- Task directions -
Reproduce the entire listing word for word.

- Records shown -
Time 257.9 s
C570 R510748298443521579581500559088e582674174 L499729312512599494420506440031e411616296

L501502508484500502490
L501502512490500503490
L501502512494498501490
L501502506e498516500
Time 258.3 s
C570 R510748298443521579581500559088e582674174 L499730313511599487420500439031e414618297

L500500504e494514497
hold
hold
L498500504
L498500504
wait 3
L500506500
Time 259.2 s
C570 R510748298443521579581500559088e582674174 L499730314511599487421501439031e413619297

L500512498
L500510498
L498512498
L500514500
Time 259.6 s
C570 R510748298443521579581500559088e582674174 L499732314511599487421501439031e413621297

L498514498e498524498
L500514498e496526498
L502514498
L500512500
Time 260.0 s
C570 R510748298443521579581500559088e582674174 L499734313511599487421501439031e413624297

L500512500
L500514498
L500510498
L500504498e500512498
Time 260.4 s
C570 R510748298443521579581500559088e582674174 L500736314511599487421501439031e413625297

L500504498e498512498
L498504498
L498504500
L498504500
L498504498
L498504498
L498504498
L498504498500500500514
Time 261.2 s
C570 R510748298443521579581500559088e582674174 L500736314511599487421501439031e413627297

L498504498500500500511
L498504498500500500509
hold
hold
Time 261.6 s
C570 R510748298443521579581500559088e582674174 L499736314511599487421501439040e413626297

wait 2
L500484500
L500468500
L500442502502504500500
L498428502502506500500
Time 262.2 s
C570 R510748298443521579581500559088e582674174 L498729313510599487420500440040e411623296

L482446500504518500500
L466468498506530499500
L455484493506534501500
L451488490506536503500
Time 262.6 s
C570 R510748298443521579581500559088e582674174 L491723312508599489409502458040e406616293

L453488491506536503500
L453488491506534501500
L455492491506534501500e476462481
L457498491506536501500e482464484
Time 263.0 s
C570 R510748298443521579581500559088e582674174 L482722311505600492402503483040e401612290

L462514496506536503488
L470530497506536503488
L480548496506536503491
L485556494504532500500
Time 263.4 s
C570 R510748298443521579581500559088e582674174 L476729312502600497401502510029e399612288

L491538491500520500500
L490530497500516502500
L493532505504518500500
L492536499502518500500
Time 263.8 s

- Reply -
Time 257.9 s
C570 R510748298443521579581500559088e582674174 L499729312512599494420506440031e411616296

L501502508484500502490
L501502512490500503490
L501502512494498501490
L501502506e498516500
Time 258.3 s
C570 R510748298443521579581500559088e582674174 L499730313511599487420500439031e414618297

L500500504e494514497
hold
hold
L498500504
L498500504
wait 3
L500506500
Time 259.2 s
C570 R510748298443521579581500559088e582674174 L499730314511599487421501439031e413619297

L500512498
L500510498
L498512498
L500514500
Time 259.6 s
C570 R510748298443521579581500559088e582674174 L499732314511599487421501439031e413621297

L498514498e498524498
L500514498e496526498
L502514498
L500512500
Time 260.0 s
C570 R510748298443521579581500559088e582674174 L499734313511599487421501439031e413624297

L500512500
L500514498
L500510498
L500504498e500512498
Time 260.4 s
C570 R510748298443521579581500559088e582674174 L500736314511599487421501439031e413625297

L500504498e498512498
L498504498
L498504500
L498504500
L498504498
L498504498
L498504498
L498504498500500500514
Time 261.2 s
C570 R510748298443521579581500559088e582674174 L500736314511599487421501439031e413627297

L498504498500500500511
L498504498500500500509
hold
hold
Time 261.6 s
C570 R510748298443521579581500559088e582674174 L499736314511599487421501439040e413626297

wait 2
L500484500
L500468500
L500442502502504500500
L498428502502506500500
Time 262.2 s
C570 R510748298443521579581500559088e582674174 L498729313510599487420500440040e411623296

L482446500504518500500
L466468498506530499500
L455484493506534501500
L451488490506536503500
Time 262.6 s
C570 R510748298443521579581500559088e582674174 L491723312508599489409502458040e406616293

L453488491506536503500
L453488491506534501500
L455492491506534501500e476462481
L457498491506536501500e482464484
Time 263.0 s
C570 R510748298443521579581500559088e582674174 L482722311505600492402503483040e401612290

L462514496506536503488
L470530497506536503488
L480548496506536503491
L485556494504532500500
Time 263.4 s
C570 R510748298443521579581500559088e582674174 L476729312502600497401502510029e399612288

L491538491500520500500
L490530497500516502500
L493532505504518500500
L492536499502518500500
Time 263.8 s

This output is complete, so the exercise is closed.